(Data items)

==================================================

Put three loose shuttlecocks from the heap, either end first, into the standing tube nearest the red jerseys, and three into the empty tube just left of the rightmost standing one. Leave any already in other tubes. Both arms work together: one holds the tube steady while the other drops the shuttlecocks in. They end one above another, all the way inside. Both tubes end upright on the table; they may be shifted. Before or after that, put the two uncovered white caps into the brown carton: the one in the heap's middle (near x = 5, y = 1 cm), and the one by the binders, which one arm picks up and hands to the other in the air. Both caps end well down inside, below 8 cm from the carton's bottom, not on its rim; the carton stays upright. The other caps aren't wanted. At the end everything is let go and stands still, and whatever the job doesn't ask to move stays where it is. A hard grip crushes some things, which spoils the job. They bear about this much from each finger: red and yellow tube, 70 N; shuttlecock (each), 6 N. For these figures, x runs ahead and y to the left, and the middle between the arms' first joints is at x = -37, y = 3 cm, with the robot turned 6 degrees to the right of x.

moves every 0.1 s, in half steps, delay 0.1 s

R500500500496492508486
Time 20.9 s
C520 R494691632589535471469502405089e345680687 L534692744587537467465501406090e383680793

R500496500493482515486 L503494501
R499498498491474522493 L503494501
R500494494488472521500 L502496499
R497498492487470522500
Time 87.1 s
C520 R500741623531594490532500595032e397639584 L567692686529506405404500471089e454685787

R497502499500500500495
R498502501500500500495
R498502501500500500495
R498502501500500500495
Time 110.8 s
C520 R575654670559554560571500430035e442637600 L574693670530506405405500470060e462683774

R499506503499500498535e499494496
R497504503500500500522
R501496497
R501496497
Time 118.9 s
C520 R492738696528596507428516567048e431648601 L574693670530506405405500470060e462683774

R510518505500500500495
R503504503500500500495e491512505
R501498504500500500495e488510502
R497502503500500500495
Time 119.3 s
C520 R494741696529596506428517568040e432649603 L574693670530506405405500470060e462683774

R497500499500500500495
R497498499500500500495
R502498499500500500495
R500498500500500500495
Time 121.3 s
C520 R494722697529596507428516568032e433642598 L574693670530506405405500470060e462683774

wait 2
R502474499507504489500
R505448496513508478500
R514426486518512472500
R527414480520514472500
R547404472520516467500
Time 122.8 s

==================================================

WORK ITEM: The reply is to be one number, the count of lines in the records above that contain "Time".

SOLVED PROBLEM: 7